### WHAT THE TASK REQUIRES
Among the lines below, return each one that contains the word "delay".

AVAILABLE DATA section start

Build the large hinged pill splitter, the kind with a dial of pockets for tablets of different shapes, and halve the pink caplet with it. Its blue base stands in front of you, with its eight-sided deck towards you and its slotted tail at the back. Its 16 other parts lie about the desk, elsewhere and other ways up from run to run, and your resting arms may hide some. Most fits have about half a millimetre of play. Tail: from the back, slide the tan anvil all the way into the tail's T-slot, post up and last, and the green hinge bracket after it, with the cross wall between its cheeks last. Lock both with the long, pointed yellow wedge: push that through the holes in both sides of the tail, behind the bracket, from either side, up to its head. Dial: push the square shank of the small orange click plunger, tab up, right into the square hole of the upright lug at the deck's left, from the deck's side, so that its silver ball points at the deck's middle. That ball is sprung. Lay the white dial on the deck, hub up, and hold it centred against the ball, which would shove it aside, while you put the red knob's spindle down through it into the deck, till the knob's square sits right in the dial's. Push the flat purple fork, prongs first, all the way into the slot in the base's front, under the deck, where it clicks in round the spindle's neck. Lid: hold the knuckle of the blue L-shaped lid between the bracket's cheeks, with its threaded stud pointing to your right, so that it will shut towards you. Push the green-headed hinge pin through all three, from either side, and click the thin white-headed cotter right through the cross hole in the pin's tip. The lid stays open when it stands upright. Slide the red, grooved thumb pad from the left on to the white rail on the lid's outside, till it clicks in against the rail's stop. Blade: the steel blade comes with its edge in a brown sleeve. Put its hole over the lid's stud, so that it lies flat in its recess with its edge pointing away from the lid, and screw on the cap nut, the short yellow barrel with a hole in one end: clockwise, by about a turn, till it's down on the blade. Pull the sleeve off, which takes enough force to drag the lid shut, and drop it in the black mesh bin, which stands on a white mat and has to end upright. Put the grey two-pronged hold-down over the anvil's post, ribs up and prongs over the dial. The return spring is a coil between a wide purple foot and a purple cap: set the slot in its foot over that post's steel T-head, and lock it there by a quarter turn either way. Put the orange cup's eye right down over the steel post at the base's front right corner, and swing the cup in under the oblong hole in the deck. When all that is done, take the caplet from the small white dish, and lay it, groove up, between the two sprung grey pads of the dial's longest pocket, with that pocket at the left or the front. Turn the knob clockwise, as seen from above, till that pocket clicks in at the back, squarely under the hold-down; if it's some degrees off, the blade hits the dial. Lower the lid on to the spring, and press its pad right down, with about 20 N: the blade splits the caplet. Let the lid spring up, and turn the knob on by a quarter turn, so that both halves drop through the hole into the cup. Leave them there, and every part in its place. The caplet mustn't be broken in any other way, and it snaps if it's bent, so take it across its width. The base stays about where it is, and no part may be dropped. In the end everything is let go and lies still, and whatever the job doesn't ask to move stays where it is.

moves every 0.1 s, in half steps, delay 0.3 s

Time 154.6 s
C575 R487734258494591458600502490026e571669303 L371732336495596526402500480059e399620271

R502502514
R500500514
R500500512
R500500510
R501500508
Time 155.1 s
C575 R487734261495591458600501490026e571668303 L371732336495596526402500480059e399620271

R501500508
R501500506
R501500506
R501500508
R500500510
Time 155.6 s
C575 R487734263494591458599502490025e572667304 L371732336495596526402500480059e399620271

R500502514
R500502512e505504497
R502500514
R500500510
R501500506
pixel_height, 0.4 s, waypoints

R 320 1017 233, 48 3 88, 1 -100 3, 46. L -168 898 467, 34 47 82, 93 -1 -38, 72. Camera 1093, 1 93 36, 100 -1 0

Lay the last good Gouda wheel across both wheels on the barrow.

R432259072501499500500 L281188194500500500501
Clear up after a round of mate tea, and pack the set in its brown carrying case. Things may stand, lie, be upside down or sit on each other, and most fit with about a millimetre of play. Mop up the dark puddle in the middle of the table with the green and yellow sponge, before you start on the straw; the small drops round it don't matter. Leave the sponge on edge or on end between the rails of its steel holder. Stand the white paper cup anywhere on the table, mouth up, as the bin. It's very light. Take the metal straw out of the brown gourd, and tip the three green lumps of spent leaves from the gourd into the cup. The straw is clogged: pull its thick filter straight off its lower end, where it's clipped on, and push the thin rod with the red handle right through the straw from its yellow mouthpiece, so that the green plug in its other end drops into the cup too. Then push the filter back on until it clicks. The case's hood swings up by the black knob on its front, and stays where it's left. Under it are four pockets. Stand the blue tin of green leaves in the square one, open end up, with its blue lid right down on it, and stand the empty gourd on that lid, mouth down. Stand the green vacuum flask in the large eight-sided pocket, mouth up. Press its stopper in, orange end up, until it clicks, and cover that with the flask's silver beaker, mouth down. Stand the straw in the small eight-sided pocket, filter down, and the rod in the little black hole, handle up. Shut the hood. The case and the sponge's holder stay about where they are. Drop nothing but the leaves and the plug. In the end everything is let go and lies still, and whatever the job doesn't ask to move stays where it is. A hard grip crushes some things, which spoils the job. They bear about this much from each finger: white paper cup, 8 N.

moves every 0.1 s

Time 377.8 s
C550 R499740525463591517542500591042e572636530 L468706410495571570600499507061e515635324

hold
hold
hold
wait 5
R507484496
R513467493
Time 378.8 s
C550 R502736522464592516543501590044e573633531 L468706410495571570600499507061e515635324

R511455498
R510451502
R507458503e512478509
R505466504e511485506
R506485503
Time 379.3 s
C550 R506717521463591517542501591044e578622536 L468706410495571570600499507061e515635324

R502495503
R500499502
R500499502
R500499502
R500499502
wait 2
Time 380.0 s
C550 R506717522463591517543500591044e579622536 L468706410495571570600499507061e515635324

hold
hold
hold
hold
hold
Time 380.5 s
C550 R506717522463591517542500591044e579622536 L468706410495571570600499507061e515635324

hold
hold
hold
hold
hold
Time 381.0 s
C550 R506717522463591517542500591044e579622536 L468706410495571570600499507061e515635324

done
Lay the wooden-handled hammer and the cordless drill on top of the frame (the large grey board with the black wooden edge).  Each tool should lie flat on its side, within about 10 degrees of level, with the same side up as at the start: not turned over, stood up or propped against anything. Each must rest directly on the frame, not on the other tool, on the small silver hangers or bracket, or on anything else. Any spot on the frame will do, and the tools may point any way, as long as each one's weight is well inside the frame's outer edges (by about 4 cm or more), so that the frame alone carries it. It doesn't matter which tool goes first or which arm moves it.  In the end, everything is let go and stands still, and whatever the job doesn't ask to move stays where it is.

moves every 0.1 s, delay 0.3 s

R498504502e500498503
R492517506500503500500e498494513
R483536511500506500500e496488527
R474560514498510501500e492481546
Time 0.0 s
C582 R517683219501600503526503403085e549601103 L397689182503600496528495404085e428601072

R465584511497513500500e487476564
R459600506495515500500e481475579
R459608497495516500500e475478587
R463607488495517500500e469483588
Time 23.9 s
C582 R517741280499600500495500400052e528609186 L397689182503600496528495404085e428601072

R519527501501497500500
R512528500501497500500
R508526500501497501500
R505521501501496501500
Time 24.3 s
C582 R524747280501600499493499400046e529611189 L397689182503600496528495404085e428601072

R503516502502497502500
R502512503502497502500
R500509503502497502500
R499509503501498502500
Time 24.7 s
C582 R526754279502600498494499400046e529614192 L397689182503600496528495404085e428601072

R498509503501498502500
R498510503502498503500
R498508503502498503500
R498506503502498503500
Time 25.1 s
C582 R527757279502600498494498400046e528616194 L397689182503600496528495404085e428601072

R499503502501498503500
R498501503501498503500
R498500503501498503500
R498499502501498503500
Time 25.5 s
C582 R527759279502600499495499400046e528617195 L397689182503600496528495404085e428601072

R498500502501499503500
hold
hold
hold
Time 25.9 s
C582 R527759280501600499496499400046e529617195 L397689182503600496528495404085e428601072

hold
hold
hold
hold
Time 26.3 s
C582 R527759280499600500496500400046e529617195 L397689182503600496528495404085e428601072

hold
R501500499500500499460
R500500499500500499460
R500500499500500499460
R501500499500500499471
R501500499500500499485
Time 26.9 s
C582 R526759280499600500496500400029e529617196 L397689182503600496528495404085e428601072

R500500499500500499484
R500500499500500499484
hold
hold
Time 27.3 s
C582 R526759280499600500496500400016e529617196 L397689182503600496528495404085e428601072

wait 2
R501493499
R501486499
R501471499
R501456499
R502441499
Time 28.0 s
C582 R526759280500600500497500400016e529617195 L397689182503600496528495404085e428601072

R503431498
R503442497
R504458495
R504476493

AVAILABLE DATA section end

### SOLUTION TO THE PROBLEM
moves every 0.1 s, in half steps, delay 0.3 s
moves every 0.1 s, delay 0.3 s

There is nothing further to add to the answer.